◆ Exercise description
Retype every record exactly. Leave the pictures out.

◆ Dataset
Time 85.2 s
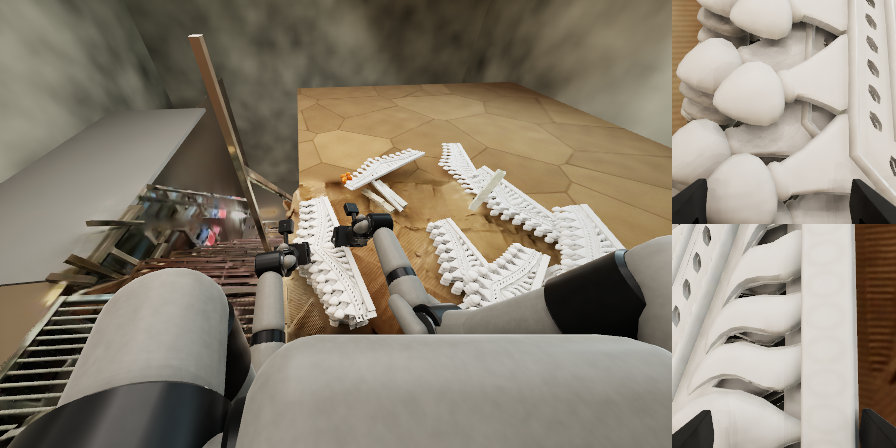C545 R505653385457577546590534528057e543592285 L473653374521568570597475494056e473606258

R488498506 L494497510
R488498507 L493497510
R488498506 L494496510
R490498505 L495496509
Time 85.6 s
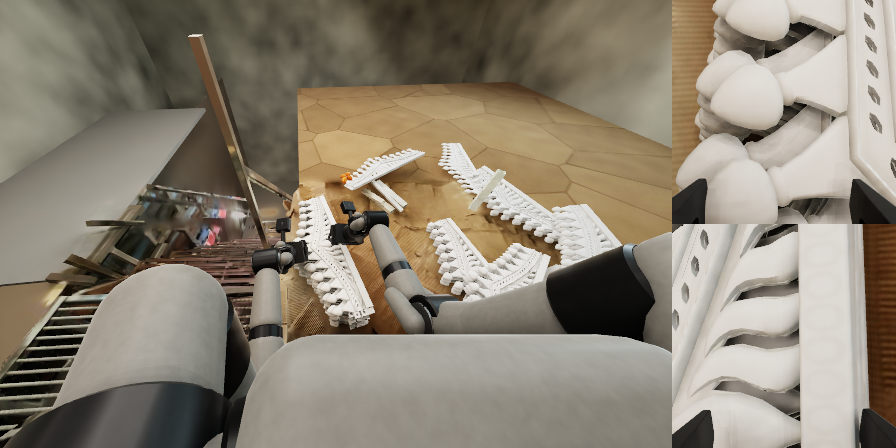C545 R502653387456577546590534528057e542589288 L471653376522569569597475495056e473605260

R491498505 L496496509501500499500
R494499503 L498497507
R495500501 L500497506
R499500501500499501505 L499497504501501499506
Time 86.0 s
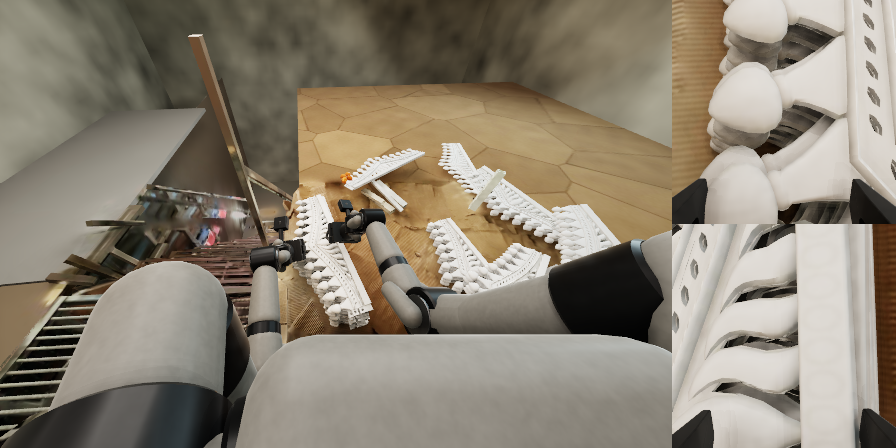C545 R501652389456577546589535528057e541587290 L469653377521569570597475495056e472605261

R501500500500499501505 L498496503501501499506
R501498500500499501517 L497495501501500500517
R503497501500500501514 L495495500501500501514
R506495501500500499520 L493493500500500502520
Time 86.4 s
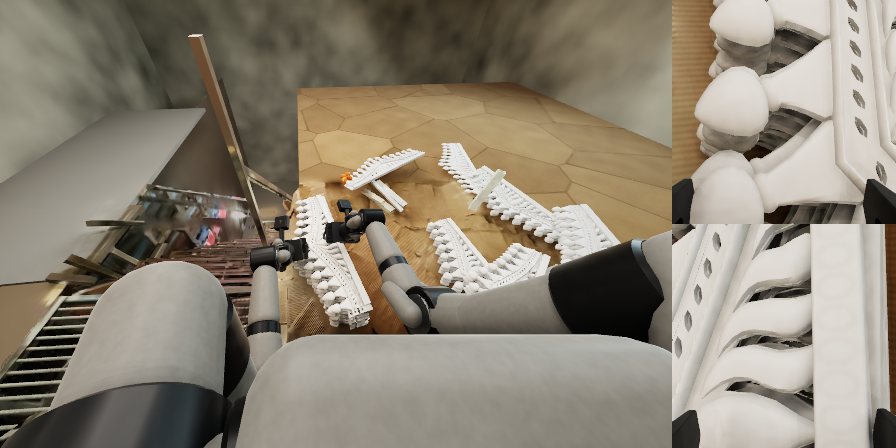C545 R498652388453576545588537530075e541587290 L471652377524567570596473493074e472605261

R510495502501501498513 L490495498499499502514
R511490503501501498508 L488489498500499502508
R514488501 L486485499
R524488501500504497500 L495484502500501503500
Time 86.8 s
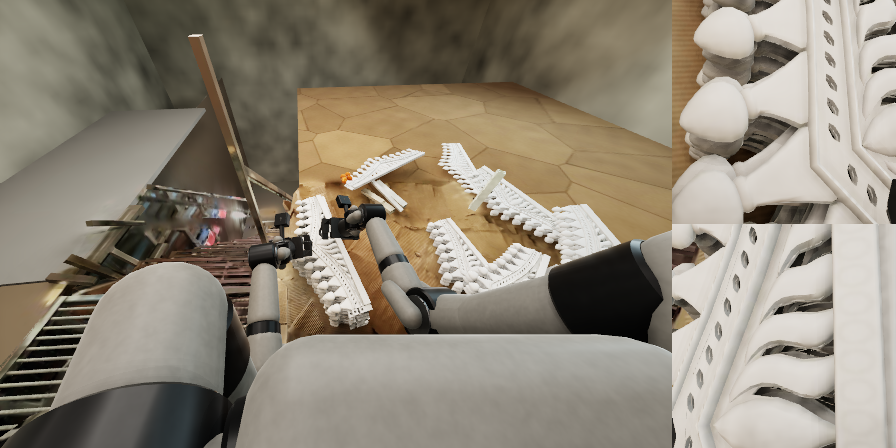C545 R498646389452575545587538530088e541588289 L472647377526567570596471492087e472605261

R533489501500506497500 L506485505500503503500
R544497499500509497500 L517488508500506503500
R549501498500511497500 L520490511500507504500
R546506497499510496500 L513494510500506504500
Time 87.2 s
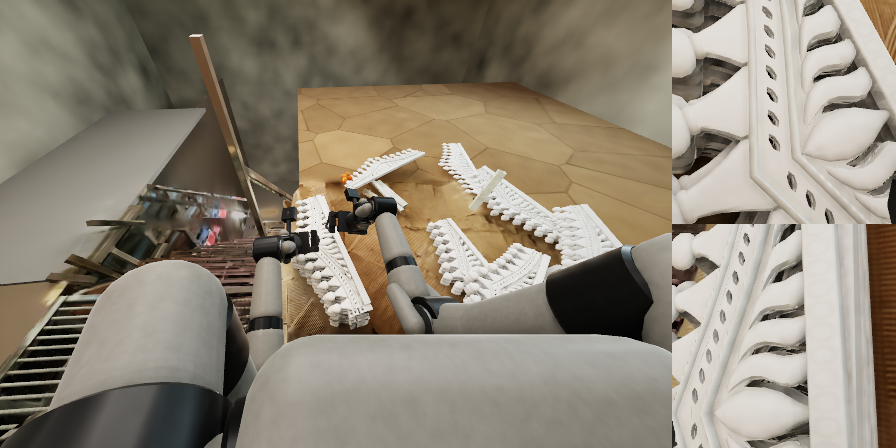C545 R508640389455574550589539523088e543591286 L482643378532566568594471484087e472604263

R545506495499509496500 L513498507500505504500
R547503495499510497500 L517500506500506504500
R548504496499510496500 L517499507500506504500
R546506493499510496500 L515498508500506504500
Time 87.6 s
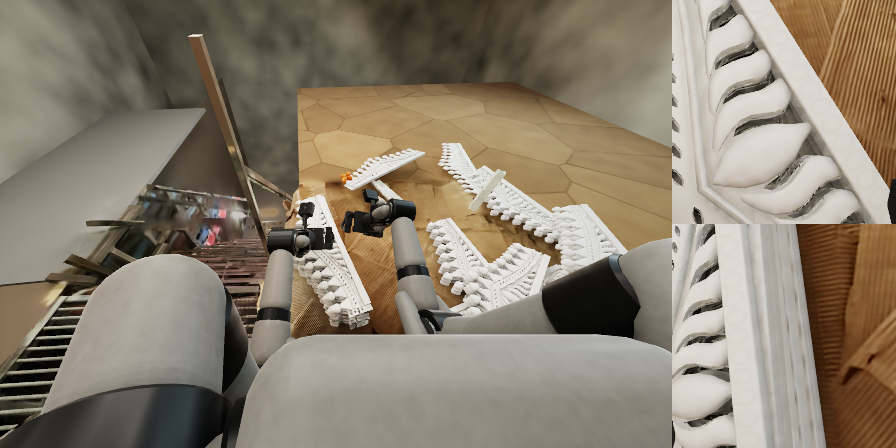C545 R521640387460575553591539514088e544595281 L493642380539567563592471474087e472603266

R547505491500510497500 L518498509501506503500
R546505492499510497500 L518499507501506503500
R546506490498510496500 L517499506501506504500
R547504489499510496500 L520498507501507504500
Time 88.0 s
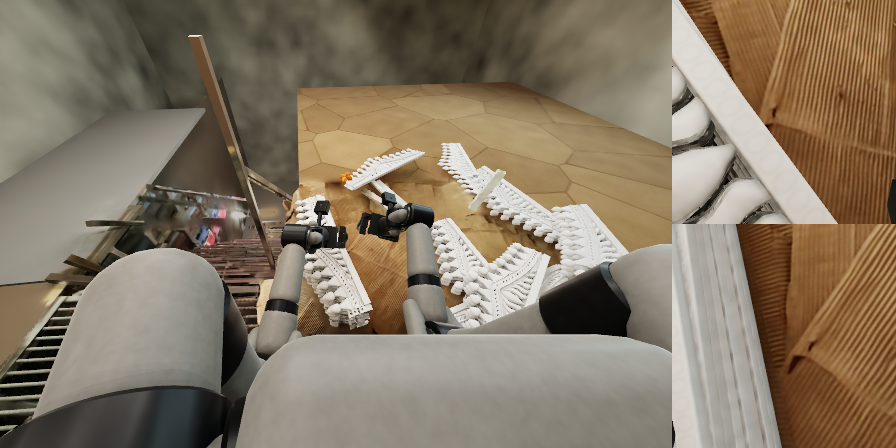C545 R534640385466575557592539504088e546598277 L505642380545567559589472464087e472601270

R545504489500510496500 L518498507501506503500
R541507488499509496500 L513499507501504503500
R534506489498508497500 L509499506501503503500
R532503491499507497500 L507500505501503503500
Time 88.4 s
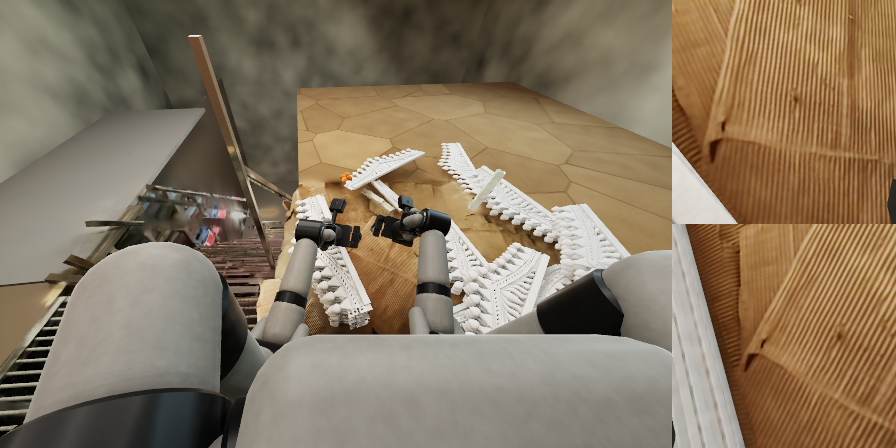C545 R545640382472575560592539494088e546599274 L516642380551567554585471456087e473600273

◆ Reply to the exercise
Time 85.2 s
C545 R505653385457577546590534528057e543592285 L473653374521568570597475494056e473606258

R488498506 L494497510
R488498507 L493497510
R488498506 L494496510
R490498505 L495496509
Time 85.6 s
C545 R502653387456577546590534528057e542589288 L471653376522569569597475495056e473605260

R491498505 L496496509501500499500
R494499503 L498497507
R495500501 L500497506
R499500501500499501505 L499497504501501499506
Time 86.0 s
C545 R501652389456577546589535528057e541587290 L469653377521569570597475495056e472605261

R501500500500499501505 L498496503501501499506
R501498500500499501517 L497495501501500500517
R503497501500500501514 L495495500501500501514
R506495501500500499520 L493493500500500502520
Time 86.4 s
C545 R498652388453576545588537530075e541587290 L471652377524567570596473493074e472605261

R510495502501501498513 L490495498499499502514
R511490503501501498508 L488489498500499502508
R514488501 L486485499
R524488501500504497500 L495484502500501503500
Time 86.8 s
C545 R498646389452575545587538530088e541588289 L472647377526567570596471492087e472605261

R533489501500506497500 L506485505500503503500
R544497499500509497500 L517488508500506503500
R549501498500511497500 L520490511500507504500
R546506497499510496500 L513494510500506504500
Time 87.2 s
C545 R508640389455574550589539523088e543591286 L482643378532566568594471484087e472604263

R545506495499509496500 L513498507500505504500
R547503495499510497500 L517500506500506504500
R548504496499510496500 L517499507500506504500
R546506493499510496500 L515498508500506504500
Time 87.6 s
C545 R521640387460575553591539514088e544595281 L493642380539567563592471474087e472603266

R547505491500510497500 L518498509501506503500
R546505492499510497500 L518499507501506503500
R546506490498510496500 L517499506501506504500
R547504489499510496500 L520498507501507504500
Time 88.0 s
C545 R534640385466575557592539504088e546598277 L505642380545567559589472464087e472601270

R545504489500510496500 L518498507501506503500
R541507488499509496500 L513499507501504503500
R534506489498508497500 L509499506501503503500
R532503491499507497500 L507500505501503503500
Time 88.4 s
C545 R545640382472575560592539494088e546599274 L516642380551567554585471456087e473600273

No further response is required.